Lievsay: [Composer] John Powell came to the [re-recording] stage and stayed with us the whole time. With his crew, he was able to mix and match and change — and give pretty much anything — on an on-demand basis. Both John and Olivia were free to make a lot of interesting experiments, so we did that during the mix. We did a lot of experimentation, and we did a lot of weeding, basically — “It worked here; it didn’t work there; let’s try it there…” Traditionally, the music arrives and you can raise it and lower it, or you can bring it in a little later or something, but that’s kind of the limit because, in general, filmmakers have a pretty determined view of what the music is going to contribute…. “Don’t Worry Darling” was scored and recorded to suit the movie, but both the filmmakers and the composer had the luxury of being able to change their minds or try something different.
CineMontage: Was the fun of this picture creating a world within a world?

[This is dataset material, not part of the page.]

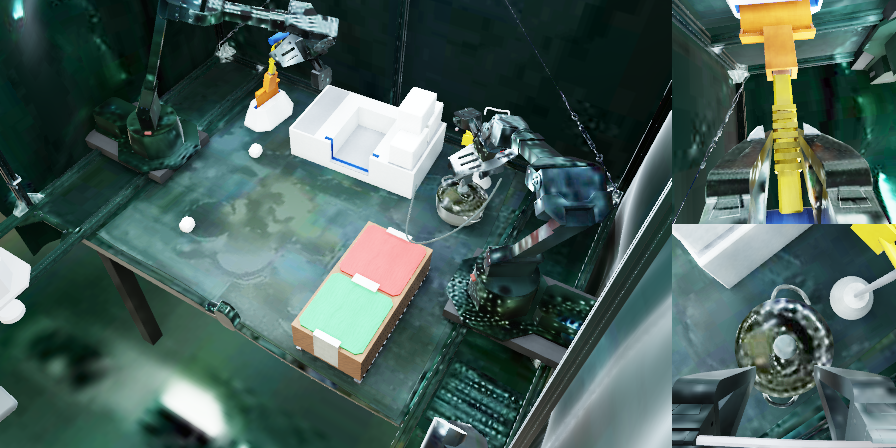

Lievsay: It was the nature of our challenge, or our charge, to find all these little corners to sharpen up and keep the audiences on their toes. It was actually a joy, because Olivia and her team had a lot of ideas, and they knew where they were headed…. She’s very wise, and clever way beyond her two movies. She feels like a veteran. She’s so interested in what makes her movie better, and that’s all you really want.
Urmson: Olivia is super-enthusiastic about her projects. She’s very open-minded and loves to try new ideas. She has a good idea of what she’s going for. She doesn’t necessarily know how to get there with sound until we started presenting stuff to her, and we just presented a lot of different ideas to her.